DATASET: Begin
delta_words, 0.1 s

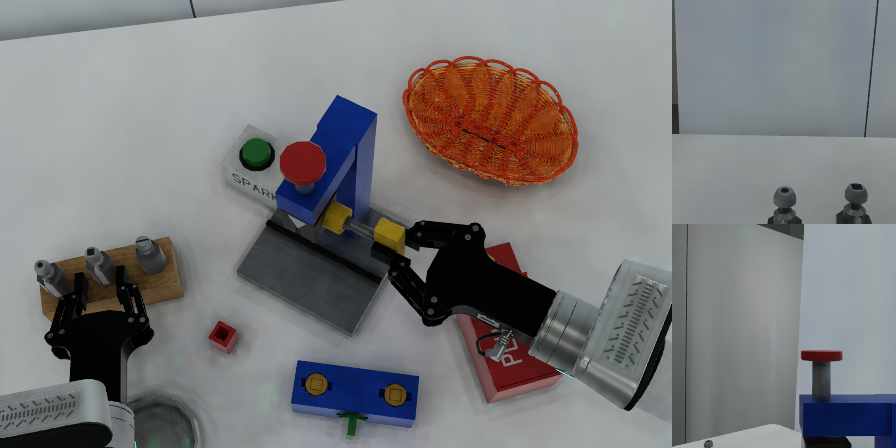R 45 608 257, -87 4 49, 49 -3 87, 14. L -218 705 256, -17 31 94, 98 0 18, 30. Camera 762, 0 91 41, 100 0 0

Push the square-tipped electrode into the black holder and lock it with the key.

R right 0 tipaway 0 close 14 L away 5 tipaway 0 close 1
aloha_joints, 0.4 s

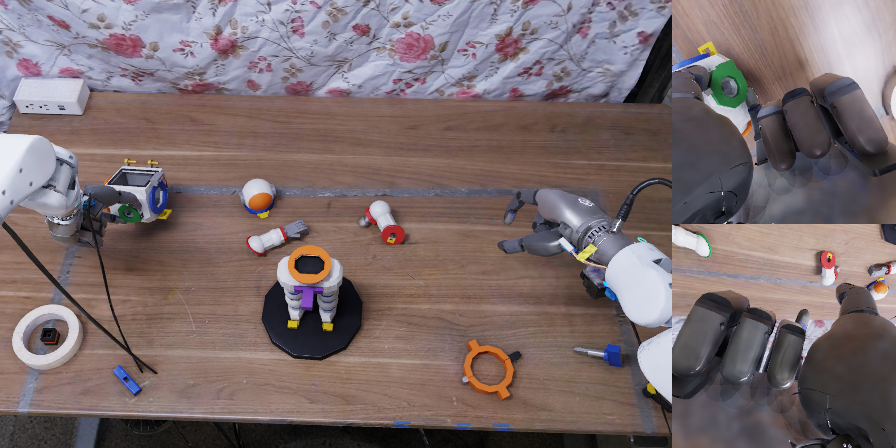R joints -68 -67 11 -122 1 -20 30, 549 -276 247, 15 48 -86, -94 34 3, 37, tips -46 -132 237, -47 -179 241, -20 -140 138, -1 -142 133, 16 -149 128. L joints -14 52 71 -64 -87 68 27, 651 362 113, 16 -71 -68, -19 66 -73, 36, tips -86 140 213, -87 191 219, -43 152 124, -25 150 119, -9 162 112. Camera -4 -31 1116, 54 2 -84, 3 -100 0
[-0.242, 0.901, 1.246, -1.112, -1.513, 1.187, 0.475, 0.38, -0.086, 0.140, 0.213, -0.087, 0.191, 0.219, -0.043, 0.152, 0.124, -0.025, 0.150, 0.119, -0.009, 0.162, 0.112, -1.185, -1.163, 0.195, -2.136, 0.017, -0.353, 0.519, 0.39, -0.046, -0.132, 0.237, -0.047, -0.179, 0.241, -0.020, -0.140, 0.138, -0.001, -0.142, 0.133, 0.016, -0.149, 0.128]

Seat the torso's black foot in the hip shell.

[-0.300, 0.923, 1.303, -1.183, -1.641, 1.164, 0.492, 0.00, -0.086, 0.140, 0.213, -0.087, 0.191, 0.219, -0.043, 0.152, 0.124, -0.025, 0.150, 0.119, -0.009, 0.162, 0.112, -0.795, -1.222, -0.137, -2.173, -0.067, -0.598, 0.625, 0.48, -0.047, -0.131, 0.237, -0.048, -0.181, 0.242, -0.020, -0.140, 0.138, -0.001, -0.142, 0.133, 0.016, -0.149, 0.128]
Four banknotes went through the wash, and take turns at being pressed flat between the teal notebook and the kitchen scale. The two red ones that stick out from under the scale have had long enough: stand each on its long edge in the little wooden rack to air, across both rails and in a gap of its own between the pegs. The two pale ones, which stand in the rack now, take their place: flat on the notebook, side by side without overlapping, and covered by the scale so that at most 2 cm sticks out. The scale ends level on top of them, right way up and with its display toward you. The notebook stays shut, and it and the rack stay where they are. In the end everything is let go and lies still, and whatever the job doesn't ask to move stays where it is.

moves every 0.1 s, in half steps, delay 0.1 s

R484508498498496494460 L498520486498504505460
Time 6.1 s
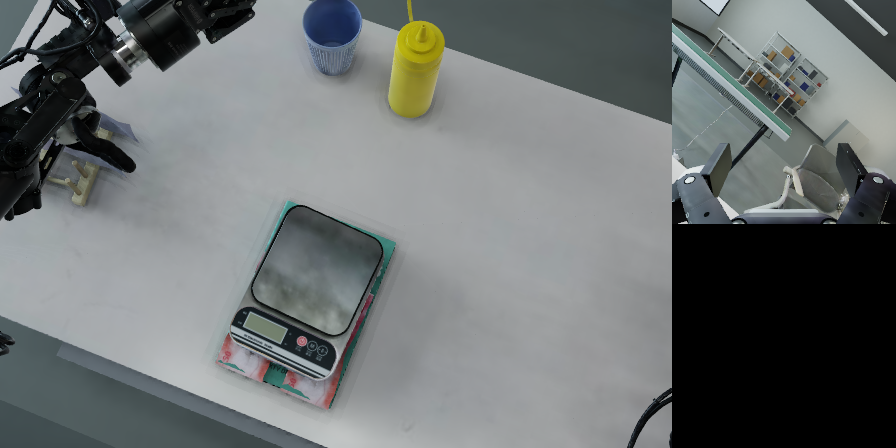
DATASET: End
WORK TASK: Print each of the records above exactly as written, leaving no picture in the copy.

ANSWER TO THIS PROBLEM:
delta_words, 0.1 s

R 45 608 257, -87 4 49, 49 -3 87, 14. L -218 705 256, -17 31 94, 98 0 18, 30. Camera 762, 0 91 41, 100 0 0

Push the square-tipped electrode into the black holder and lock it with the key.

R right 0 tipaway 0 close 14 L away 5 tipaway 0 close 1
aloha_joints, 0.4 s

R joints -68 -67 11 -122 1 -20 30, 549 -276 247, 15 48 -86, -94 34 3, 37, tips -46 -132 237, -47 -179 241, -20 -140 138, -1 -142 133, 16 -149 128. L joints -14 52 71 -64 -87 68 27, 651 362 113, 16 -71 -68, -19 66 -73, 36, tips -86 140 213, -87 191 219, -43 152 124, -25 150 119, -9 162 112. Camera -4 -31 1116, 54 2 -84, 3 -100 0
[-0.242, 0.901, 1.246, -1.112, -1.513, 1.187, 0.475, 0.38, -0.086, 0.140, 0.213, -0.087, 0.191, 0.219, -0.043, 0.152, 0.124, -0.025, 0.150, 0.119, -0.009, 0.162, 0.112, -1.185, -1.163, 0.195, -2.136, 0.017, -0.353, 0.519, 0.39, -0.046, -0.132, 0.237, -0.047, -0.179, 0.241, -0.020, -0.140, 0.138, -0.001, -0.142, 0.133, 0.016, -0.149, 0.128]

Seat the torso's black foot in the hip shell.

[-0.300, 0.923, 1.303, -1.183, -1.641, 1.164, 0.492, 0.00, -0.086, 0.140, 0.213, -0.087, 0.191, 0.219, -0.043, 0.152, 0.124, -0.025, 0.150, 0.119, -0.009, 0.162, 0.112, -0.795, -1.222, -0.137, -2.173, -0.067, -0.598, 0.625, 0.48, -0.047, -0.131, 0.237, -0.048, -0.181, 0.242, -0.020, -0.140, 0.138, -0.001, -0.142, 0.133, 0.016, -0.149, 0.128]
Four banknotes went through the wash, and take turns at being pressed flat between the teal notebook and the kitchen scale. The two red ones that stick out from under the scale have had long enough: stand each on its long edge in the little wooden rack to air, across both rails and in a gap of its own between the pegs. The two pale ones, which stand in the rack now, take their place: flat on the notebook, side by side without overlapping, and covered by the scale so that at most 2 cm sticks out. The scale ends level on top of them, right way up and with its display toward you. The notebook stays shut, and it and the rack stay where they are. In the end everything is let go and lies still, and whatever the job doesn't ask to move stays where it is.

moves every 0.1 s, in half steps, delay 0.1 s

R484508498498496494460 L498520486498504505460
Time 6.1 s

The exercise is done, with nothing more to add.